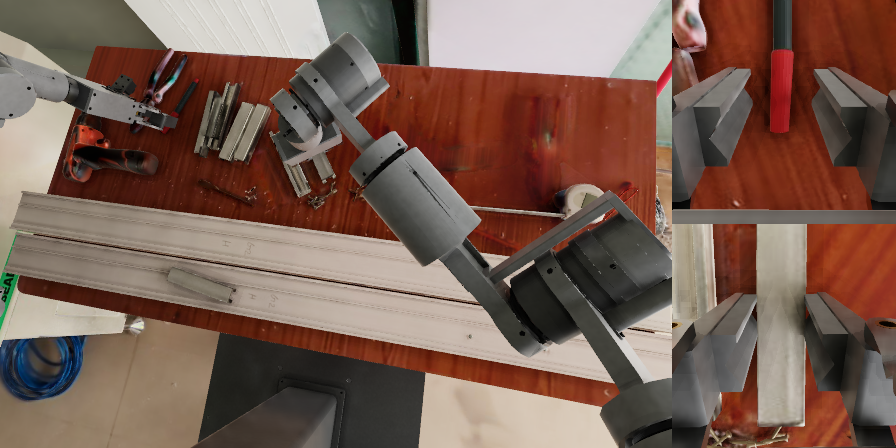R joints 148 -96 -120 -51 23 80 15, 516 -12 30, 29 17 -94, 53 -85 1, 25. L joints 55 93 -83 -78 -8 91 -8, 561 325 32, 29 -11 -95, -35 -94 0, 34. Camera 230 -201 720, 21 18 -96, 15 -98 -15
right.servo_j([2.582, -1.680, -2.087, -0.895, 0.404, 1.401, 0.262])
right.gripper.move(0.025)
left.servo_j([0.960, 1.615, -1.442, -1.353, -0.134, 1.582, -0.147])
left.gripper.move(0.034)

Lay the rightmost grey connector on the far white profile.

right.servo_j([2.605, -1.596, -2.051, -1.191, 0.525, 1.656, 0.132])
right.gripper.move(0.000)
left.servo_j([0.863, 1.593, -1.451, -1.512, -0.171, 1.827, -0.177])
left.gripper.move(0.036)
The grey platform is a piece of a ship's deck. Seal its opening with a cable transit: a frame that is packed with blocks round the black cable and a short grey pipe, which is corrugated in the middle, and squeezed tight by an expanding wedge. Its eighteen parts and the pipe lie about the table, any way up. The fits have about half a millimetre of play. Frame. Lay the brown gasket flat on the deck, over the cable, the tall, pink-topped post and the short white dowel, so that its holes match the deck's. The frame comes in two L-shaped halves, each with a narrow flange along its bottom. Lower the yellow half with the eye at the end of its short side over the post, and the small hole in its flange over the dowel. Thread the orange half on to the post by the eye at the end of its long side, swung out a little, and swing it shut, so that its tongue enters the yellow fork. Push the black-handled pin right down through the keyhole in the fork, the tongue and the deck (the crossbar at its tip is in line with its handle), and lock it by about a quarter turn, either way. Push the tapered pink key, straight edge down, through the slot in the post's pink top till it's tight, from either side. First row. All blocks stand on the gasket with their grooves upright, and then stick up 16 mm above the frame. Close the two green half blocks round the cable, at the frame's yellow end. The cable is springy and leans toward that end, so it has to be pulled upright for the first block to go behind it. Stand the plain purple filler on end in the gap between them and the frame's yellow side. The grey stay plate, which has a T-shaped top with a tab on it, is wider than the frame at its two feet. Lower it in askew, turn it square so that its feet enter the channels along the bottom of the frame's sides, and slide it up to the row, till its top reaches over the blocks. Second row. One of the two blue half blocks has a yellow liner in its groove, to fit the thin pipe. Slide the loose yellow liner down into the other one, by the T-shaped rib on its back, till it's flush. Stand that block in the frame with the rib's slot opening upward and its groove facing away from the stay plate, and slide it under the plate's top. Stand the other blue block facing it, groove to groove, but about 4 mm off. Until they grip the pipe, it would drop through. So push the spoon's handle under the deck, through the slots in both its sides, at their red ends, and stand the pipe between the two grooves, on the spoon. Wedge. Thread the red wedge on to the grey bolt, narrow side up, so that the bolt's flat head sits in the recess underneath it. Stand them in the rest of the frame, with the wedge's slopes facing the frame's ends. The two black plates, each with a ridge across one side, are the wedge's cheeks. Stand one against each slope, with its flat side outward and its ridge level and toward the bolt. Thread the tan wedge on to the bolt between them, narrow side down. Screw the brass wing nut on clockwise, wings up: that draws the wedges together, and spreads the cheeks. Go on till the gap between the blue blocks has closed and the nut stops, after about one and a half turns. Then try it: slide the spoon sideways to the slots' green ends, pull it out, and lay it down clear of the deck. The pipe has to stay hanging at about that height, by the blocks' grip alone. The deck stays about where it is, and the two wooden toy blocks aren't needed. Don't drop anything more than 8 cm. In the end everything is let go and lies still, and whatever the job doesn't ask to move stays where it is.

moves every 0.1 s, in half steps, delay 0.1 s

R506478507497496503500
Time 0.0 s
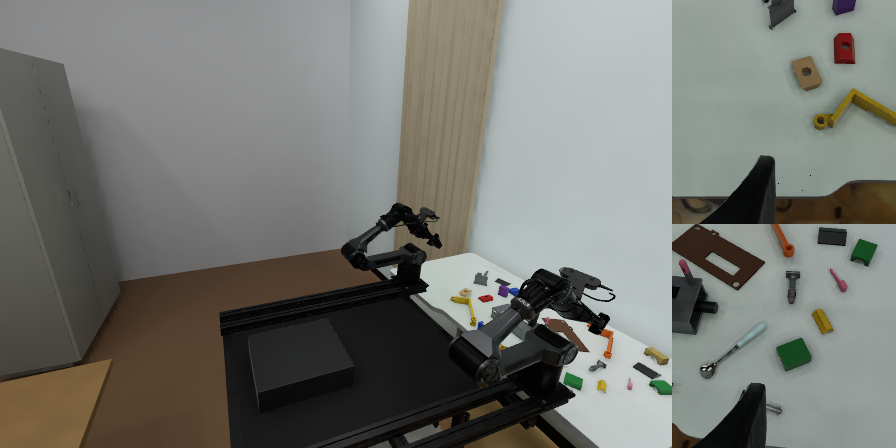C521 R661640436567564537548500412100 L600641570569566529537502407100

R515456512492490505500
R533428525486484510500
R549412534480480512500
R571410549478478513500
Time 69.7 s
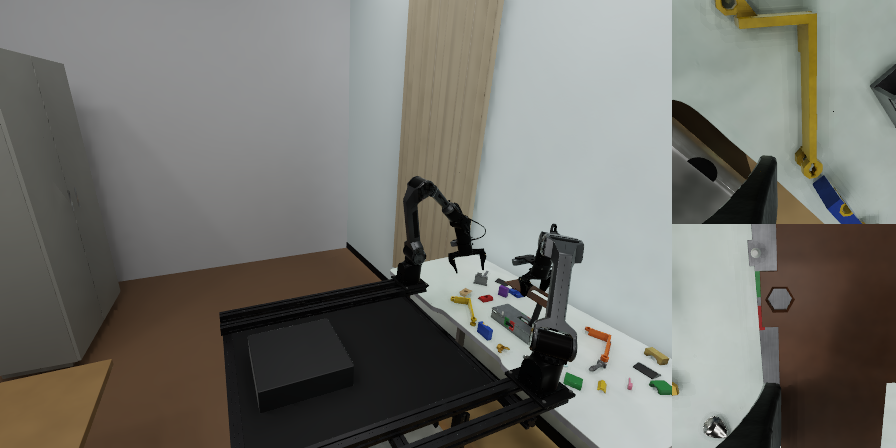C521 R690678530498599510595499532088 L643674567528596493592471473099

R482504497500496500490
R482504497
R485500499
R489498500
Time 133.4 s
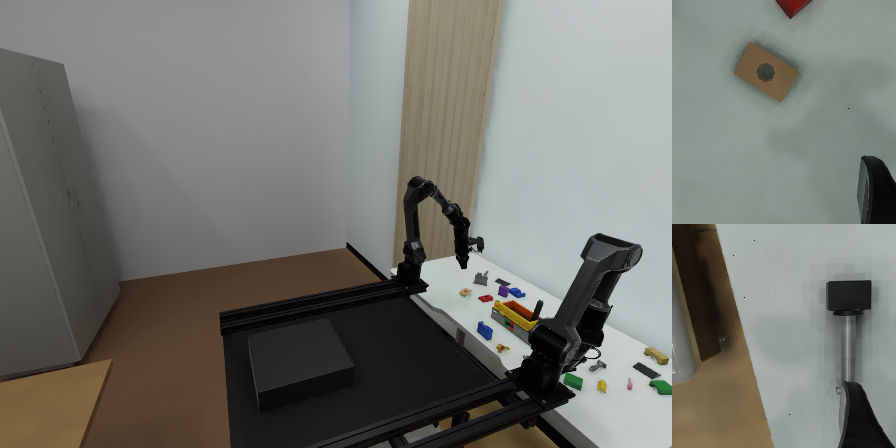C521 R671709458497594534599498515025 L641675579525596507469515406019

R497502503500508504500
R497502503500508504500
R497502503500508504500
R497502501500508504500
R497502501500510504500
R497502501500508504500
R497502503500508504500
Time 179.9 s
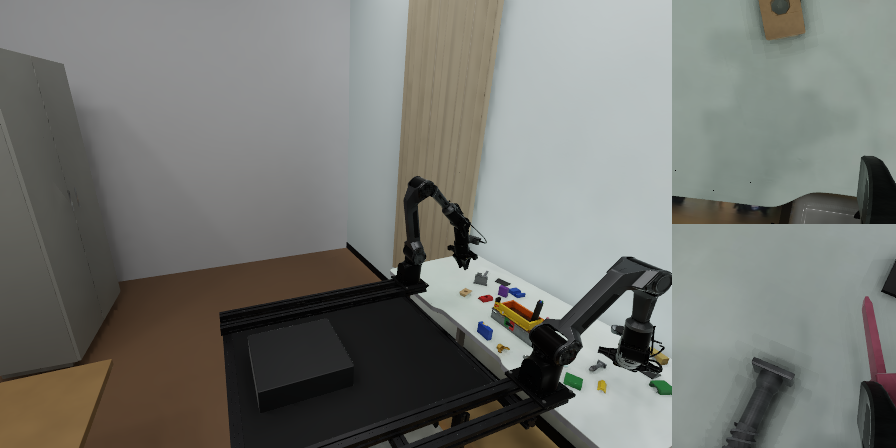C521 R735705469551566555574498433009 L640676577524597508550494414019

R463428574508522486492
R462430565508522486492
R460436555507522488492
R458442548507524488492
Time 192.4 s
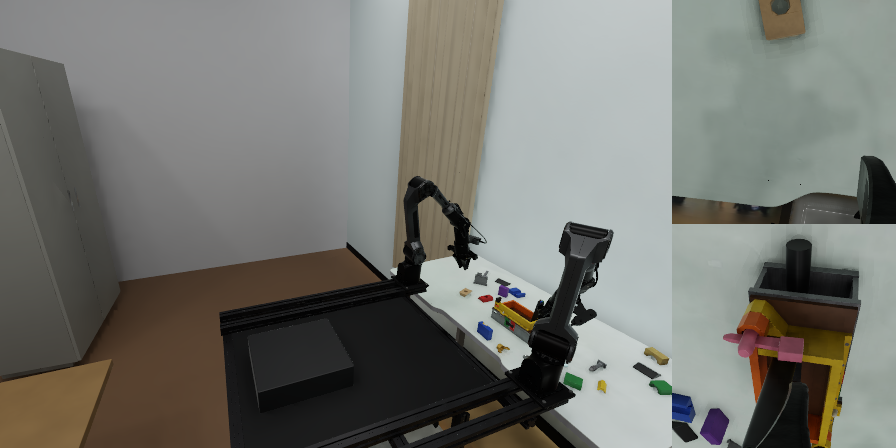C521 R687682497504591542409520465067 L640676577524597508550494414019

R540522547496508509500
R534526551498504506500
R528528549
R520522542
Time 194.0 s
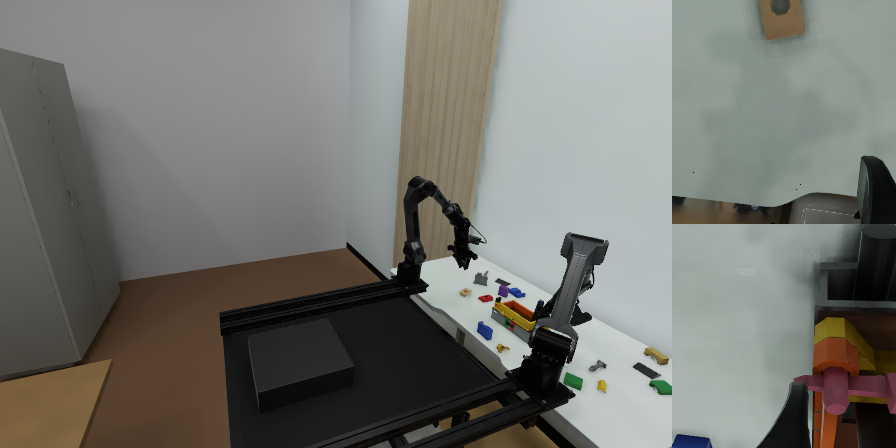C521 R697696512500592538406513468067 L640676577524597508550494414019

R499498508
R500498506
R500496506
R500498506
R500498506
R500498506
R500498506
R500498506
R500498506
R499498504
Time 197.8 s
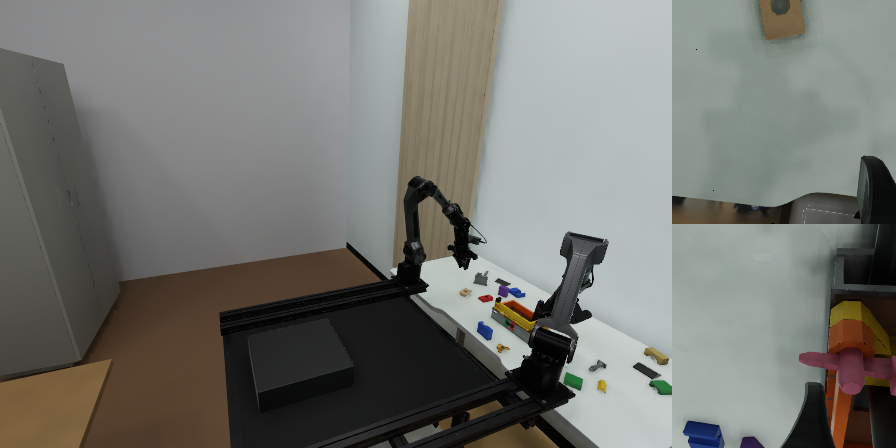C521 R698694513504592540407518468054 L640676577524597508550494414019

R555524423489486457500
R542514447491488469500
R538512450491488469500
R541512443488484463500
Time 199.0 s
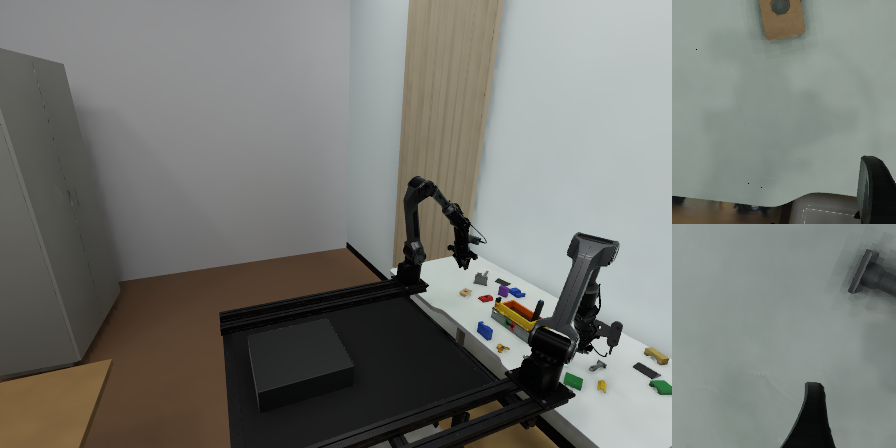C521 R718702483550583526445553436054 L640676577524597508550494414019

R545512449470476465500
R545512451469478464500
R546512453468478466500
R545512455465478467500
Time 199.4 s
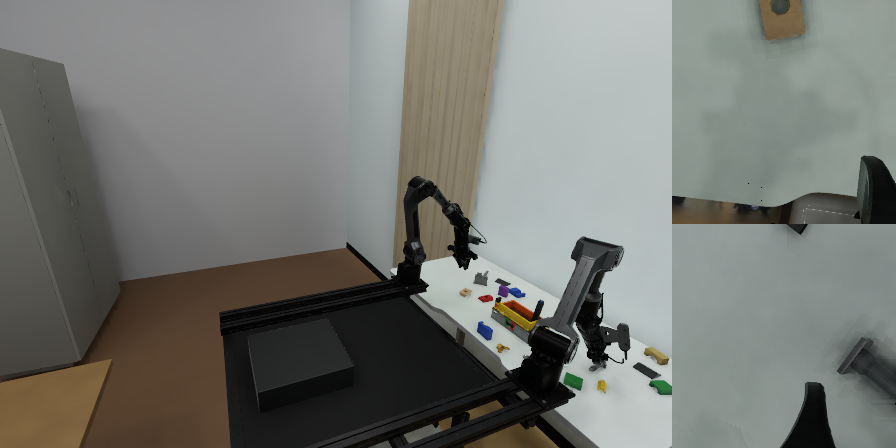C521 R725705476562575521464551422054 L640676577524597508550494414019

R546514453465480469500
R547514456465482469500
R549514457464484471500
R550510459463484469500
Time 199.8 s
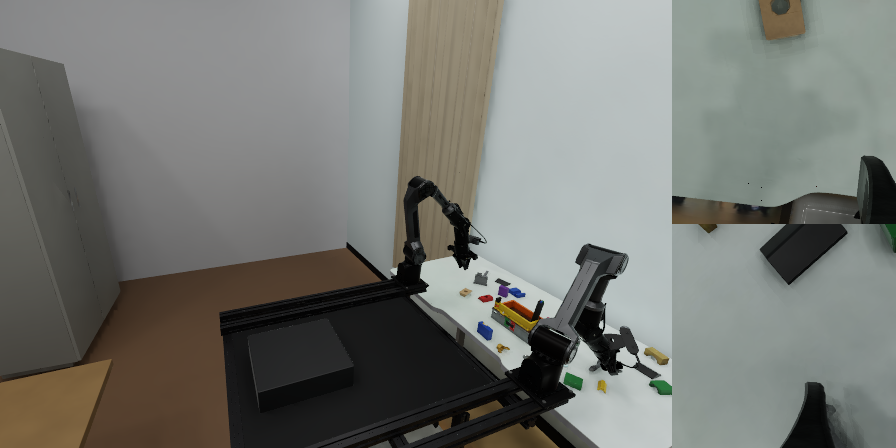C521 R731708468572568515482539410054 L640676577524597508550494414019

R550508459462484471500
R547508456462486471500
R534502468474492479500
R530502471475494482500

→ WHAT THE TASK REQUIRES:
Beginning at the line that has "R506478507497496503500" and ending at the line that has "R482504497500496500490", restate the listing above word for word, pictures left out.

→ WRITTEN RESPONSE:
R506478507497496503500
Time 0.0 s
C521 R661640436567564537548500412100 L600641570569566529537502407100

R515456512492490505500
R533428525486484510500
R549412534480480512500
R571410549478478513500
Time 69.7 s
C521 R690678530498599510595499532088 L643674567528596493592471473099

R482504497500496500490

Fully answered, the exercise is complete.